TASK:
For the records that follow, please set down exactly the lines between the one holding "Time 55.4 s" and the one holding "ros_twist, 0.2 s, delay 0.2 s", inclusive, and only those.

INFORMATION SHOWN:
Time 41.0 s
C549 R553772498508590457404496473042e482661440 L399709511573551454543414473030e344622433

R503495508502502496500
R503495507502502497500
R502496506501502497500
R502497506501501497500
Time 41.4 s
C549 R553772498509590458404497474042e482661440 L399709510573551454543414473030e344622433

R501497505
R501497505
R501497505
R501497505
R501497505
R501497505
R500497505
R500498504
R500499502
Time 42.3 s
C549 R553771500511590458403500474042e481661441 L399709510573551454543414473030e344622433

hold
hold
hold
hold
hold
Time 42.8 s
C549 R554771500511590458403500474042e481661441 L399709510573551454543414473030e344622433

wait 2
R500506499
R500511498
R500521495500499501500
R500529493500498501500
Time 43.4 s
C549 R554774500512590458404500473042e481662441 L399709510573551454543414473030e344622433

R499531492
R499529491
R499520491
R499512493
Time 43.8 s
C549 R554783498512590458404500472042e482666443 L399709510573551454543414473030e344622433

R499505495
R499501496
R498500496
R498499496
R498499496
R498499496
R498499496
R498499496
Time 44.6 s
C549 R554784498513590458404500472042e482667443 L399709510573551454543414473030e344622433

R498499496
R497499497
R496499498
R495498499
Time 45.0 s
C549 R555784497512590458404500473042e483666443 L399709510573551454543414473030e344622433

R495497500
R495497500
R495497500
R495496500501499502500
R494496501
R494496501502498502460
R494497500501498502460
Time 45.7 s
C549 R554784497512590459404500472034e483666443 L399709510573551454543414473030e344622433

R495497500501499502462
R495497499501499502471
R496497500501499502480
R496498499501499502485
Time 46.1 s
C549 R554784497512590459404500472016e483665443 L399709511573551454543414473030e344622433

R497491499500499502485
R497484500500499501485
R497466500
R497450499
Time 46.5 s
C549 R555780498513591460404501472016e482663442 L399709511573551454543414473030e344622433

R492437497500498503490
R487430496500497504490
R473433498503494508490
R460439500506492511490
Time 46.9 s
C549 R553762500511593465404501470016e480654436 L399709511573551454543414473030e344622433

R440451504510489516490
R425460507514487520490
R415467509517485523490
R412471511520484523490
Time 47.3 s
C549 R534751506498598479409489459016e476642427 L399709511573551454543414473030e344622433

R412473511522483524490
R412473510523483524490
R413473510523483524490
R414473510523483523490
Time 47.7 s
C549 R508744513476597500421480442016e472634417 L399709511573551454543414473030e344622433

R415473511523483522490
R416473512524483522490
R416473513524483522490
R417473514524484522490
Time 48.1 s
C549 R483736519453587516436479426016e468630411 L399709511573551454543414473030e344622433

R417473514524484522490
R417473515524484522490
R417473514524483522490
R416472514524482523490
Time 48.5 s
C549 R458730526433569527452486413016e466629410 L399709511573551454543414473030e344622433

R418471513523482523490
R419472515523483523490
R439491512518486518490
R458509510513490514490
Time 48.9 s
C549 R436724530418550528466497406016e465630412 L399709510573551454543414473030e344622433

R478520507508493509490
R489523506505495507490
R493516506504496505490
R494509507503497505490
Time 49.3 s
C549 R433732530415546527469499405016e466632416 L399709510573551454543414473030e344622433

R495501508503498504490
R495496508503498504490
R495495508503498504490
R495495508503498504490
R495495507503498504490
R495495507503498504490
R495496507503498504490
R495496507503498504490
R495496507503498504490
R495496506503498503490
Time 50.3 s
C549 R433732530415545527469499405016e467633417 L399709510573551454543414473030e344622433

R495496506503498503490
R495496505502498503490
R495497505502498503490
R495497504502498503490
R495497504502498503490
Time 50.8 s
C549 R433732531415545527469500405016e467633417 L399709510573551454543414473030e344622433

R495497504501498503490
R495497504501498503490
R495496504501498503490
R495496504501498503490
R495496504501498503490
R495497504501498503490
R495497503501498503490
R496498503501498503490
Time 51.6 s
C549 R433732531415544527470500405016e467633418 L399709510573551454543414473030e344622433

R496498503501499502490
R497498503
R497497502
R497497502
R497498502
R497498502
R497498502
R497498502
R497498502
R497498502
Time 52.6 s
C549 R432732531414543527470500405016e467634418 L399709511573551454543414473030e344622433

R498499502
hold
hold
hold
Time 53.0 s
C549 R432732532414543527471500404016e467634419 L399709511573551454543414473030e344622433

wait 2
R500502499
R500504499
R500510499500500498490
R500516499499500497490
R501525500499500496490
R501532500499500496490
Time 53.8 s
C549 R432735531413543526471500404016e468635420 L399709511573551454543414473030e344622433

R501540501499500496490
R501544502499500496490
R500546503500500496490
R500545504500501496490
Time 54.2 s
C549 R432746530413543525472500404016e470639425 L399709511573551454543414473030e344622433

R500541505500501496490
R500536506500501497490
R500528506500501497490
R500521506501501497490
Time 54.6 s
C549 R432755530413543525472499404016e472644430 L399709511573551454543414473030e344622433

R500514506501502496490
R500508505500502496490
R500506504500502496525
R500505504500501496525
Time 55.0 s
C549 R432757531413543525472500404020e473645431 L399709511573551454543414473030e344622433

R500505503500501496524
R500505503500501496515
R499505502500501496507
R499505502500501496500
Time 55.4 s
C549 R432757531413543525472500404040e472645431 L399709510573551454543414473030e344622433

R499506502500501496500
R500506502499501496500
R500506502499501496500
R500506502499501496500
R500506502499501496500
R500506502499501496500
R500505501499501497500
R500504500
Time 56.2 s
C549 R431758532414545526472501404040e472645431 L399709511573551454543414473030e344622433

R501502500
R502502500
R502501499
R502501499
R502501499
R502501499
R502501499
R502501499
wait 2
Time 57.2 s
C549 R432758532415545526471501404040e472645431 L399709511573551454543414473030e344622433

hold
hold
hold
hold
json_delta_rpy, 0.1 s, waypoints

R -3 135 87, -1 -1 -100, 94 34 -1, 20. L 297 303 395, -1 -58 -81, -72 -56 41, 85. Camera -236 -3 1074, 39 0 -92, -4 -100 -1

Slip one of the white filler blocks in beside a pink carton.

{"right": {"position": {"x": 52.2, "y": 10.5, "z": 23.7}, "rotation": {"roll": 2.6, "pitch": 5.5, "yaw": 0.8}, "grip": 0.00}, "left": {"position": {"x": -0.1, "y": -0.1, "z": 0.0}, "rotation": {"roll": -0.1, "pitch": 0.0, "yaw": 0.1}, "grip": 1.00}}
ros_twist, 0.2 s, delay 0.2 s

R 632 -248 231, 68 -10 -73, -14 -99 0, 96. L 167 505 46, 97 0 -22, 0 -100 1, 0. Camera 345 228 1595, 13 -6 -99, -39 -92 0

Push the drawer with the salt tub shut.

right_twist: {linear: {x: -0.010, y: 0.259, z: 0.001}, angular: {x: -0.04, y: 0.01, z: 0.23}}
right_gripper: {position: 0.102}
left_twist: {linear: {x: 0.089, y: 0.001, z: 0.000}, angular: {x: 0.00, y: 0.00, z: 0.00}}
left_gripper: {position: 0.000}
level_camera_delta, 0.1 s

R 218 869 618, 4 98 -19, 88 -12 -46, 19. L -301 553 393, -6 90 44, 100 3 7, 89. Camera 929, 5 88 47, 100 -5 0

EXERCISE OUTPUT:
Time 55.4 s
C549 R432757531413543525472500404040e472645431 L399709510573551454543414473030e344622433

R499506502500501496500
R500506502499501496500
R500506502499501496500
R500506502499501496500
R500506502499501496500
R500506502499501496500
R500505501499501497500
R500504500
Time 56.2 s
C549 R431758532414545526472501404040e472645431 L399709511573551454543414473030e344622433

R501502500
R502502500
R502501499
R502501499
R502501499
R502501499
R502501499
R502501499
wait 2
Time 57.2 s
C549 R432758532415545526471501404040e472645431 L399709511573551454543414473030e344622433

hold
hold
hold
hold
json_delta_rpy, 0.1 s, waypoints

R -3 135 87, -1 -1 -100, 94 34 -1, 20. L 297 303 395, -1 -58 -81, -72 -56 41, 85. Camera -236 -3 1074, 39 0 -92, -4 -100 -1

Slip one of the white filler blocks in beside a pink carton.

{"right": {"position": {"x": 52.2, "y": 10.5, "z": 23.7}, "rotation": {"roll": 2.6, "pitch": 5.5, "yaw": 0.8}, "grip": 0.00}, "left": {"position": {"x": -0.1, "y": -0.1, "z": 0.0}, "rotation": {"roll": -0.1, "pitch": 0.0, "yaw": 0.1}, "grip": 1.00}}
ros_twist, 0.2 s, delay 0.2 s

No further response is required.